The one word in Mariani’s version he might retain is “tilted,” with its mirroring of the line in the fifth stanza of Hart Crane’s “To Brooklyn Bridge,” where a “bedlamite” appears on the bridge’s parapets: “Tilting there momently, shrill shirt ballooning, /A jest falls from the speechless caravan.” Berryman’s first published poem was an “Elegy for Hart Crane,” who jumped to his death not from a bridge but from the stern of a ship 40 years before, April 27, 1932.

Dylan on “the Road Ahead”

After leaving his hometown Hibbing, 18-year-old Robert Zimmerman spent a year in the Dinkytown section of Minneapolis, taking classes at the University of Minnesota, which is when he became Bob Dylan. In the closing pages of his memoir Chronicles (2004), after mentioning fellow Minnesotans Roger Maris, Charles Lindbergh, F. Scott Fitzgerald, Sinclair Lewis, and Eddie “Summertime Blues” Cochran (“Native sons — adventurers, prophets, writers and musicians, all from the North Country”), Dylan says, “I felt like I was one of them or all of them put together,” but within a decade “the national psyche would change and in a lot of ways it would resemble the Night of the Living Dead. The road ahead would be treacherous, and I didn’t know where it would lead but I followed it anyway. It was a strange world ahead that would unfold, a thunderhead of a world with jagged lightning edges. Many got it wrong and never did get it right. I went straight into it. It was wide open. One thing for sure, not only was it not run by God, but it wasn’t run by the devil either.”

Poetry Happens

Doing what I do and have been doing every week for two decades is itself a sort of poetry. You begin with the date on which your “poem” will be appearing. Then you look around at current happenings that can be connected to, as in rhymed with, the people, places, and themes that the date puts in play. In this case, the month of January itself is of more consequence than its 21st day if only because it begins with the birth of J.D. Salinger, which brings to mind, immediately and maddeningly, the ongoing literary mystery (one beyond even Henry James) about the 45 years of work Salinger readied for publication during his self-imposed exile from the world of books and bookchat. In the 15 years since his death in January 2010, nothing has been published, in spite of his son Matt’s promise in 2019 that it would be forthcoming.

January 7

According to Wikipedia, on January 7, 1894, Thomas Edison made a kinescope film of someone sneezing. On the same day he received a patent for motion picture film.

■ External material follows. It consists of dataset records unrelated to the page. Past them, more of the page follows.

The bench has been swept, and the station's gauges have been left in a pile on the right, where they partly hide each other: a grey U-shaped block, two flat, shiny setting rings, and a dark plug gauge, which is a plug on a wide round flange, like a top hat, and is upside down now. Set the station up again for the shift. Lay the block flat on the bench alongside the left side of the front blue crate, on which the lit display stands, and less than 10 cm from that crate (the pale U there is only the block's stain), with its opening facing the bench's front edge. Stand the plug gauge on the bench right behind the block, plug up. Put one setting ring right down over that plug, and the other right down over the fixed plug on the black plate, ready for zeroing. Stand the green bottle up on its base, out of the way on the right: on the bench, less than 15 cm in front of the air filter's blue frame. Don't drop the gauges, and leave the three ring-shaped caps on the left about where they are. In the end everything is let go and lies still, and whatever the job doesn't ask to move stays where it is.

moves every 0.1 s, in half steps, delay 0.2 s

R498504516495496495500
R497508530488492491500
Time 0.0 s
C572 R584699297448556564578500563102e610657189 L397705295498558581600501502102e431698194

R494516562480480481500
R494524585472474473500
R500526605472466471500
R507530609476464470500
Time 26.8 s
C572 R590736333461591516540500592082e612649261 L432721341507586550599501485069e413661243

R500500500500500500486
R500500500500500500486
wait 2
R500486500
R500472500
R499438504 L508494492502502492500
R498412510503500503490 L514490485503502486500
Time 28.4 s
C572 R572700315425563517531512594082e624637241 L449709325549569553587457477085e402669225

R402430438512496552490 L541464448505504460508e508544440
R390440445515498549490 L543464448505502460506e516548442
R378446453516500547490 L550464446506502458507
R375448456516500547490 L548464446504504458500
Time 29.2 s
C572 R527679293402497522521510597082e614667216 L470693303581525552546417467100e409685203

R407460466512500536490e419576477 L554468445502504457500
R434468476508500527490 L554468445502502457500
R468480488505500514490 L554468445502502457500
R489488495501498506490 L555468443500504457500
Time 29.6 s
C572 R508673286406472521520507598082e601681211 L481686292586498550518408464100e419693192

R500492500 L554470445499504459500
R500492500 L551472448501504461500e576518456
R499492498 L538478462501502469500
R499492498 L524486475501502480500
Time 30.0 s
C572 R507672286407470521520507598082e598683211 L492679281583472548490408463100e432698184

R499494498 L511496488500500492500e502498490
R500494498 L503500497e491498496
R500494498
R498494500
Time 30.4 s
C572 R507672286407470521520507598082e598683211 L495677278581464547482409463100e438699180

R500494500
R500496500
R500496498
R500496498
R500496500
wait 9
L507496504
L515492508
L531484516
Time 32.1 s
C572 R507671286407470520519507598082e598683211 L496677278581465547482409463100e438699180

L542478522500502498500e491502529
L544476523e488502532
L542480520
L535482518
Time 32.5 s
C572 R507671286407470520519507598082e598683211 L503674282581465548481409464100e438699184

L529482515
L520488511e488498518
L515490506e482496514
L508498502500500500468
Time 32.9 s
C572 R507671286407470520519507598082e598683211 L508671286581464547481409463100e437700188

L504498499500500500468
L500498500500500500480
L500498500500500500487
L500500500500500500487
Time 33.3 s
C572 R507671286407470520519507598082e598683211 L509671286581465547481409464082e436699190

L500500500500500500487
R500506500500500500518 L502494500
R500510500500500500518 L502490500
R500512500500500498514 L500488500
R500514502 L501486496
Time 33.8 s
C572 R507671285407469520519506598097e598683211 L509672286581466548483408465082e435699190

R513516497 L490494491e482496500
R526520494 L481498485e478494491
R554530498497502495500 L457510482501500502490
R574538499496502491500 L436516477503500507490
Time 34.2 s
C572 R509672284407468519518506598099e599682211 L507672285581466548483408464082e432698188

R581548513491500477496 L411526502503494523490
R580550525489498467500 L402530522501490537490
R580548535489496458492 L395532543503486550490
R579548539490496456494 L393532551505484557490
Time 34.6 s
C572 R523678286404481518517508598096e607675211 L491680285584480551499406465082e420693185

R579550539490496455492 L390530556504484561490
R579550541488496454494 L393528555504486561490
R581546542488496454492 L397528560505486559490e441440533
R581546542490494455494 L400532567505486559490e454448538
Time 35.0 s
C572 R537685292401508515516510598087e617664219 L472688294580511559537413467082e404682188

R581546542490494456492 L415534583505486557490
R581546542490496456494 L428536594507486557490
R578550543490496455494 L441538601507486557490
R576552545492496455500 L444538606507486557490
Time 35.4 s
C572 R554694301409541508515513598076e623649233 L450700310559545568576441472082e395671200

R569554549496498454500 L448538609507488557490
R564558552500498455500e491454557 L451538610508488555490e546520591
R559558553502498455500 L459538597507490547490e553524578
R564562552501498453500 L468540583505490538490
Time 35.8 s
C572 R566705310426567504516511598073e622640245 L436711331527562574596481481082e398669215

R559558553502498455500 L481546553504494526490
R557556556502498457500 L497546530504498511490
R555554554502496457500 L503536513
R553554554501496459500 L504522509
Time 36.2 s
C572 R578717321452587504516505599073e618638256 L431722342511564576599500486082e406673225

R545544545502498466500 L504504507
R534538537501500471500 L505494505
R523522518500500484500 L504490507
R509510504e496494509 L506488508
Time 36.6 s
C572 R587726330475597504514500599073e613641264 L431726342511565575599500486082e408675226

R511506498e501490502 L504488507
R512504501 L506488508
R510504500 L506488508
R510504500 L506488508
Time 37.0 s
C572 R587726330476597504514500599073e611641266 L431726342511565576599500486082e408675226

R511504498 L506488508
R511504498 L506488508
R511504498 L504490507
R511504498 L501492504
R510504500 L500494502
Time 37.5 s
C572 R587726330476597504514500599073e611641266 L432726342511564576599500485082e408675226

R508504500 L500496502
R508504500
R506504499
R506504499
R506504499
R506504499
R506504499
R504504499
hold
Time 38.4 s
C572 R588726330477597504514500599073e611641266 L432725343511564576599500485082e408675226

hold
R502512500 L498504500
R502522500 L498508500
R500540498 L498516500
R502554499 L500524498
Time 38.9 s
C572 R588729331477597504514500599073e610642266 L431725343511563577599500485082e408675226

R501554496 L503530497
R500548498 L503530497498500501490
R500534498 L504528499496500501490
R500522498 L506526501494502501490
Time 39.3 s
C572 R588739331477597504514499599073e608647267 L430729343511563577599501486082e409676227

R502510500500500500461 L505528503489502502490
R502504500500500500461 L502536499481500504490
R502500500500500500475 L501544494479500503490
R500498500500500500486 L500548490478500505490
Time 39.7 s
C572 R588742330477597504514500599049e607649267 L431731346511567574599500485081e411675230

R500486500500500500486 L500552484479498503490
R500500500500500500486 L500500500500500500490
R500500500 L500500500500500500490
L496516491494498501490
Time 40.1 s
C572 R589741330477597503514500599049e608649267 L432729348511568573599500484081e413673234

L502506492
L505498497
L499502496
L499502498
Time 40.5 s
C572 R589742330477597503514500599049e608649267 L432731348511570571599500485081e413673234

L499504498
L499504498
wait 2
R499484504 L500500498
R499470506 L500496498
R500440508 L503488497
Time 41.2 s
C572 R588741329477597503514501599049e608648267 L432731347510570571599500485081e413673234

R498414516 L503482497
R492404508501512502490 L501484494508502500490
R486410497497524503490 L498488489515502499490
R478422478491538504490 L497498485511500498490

On January 7, 2025, a series of wildfires ravaged the Greater Los Angeles area, resulting in at least 16 deaths and 13,401 structures destroyed.

Also noted was the January 7, 1972 death of “poet and scholar John Berryman.” Still to be noted is the shooting death of Renee Good, a poet, on Portland Avenue in Minneapolis on January 7, 2026. Berryman’s “impossible life situation,” no “almost” about it, is now, and the nation has responded with “rage and love.”